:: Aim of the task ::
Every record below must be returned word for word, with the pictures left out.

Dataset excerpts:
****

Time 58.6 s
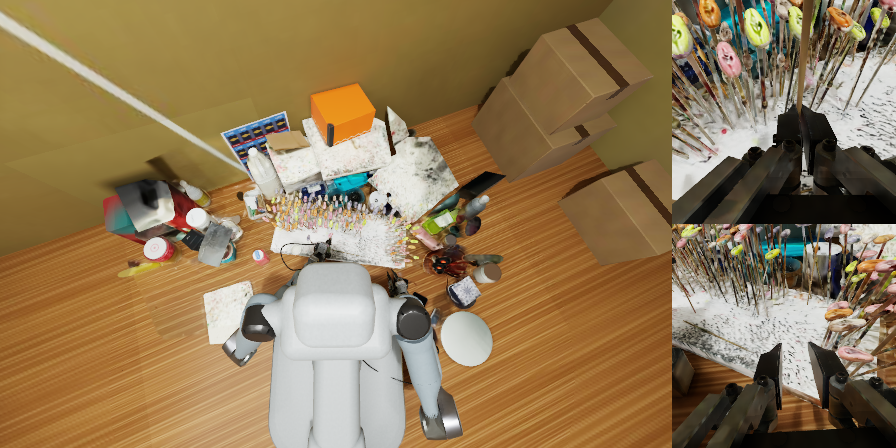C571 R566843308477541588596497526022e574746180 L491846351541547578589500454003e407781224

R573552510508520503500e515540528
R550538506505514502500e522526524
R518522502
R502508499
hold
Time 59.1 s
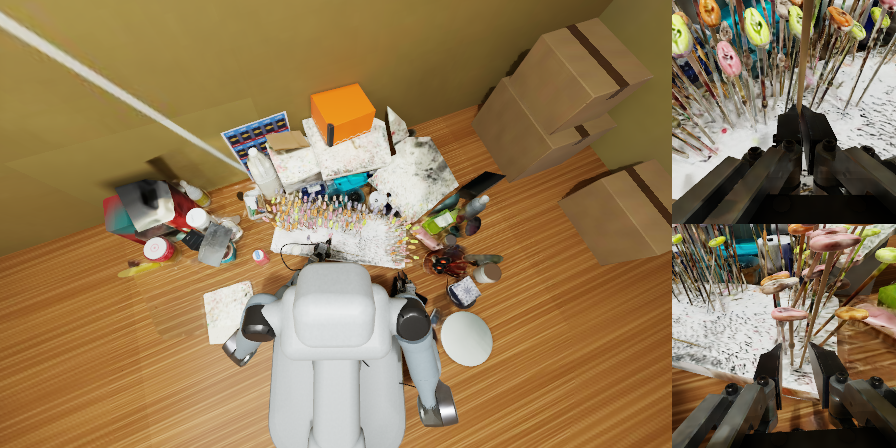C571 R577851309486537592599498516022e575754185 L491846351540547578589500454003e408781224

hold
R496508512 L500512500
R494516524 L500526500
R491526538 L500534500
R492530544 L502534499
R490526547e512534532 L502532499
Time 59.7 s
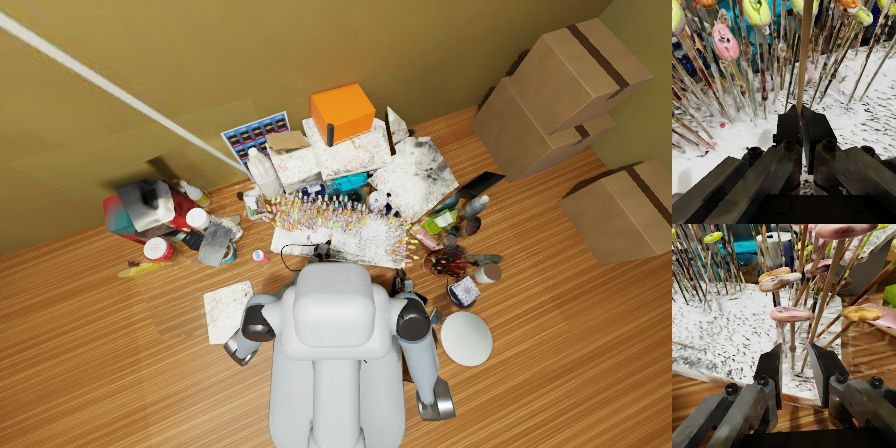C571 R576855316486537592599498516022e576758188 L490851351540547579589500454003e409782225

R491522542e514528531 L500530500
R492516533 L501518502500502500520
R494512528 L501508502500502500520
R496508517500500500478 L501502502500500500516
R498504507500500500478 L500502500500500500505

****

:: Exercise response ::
Time 58.6 s
C571 R566843308477541588596497526022e574746180 L491846351541547578589500454003e407781224

R573552510508520503500e515540528
R550538506505514502500e522526524
R518522502
R502508499
hold
Time 59.1 s
C571 R577851309486537592599498516022e575754185 L491846351540547578589500454003e408781224

hold
R496508512 L500512500
R494516524 L500526500
R491526538 L500534500
R492530544 L502534499
R490526547e512534532 L502532499
Time 59.7 s
C571 R576855316486537592599498516022e576758188 L490851351540547579589500454003e409782225

R491522542e514528531 L500530500
R492516533 L501518502500502500520
R494512528 L501508502500502500520
R496508517500500500478 L501502502500500500516
R498504507500500500478 L500502500500500500505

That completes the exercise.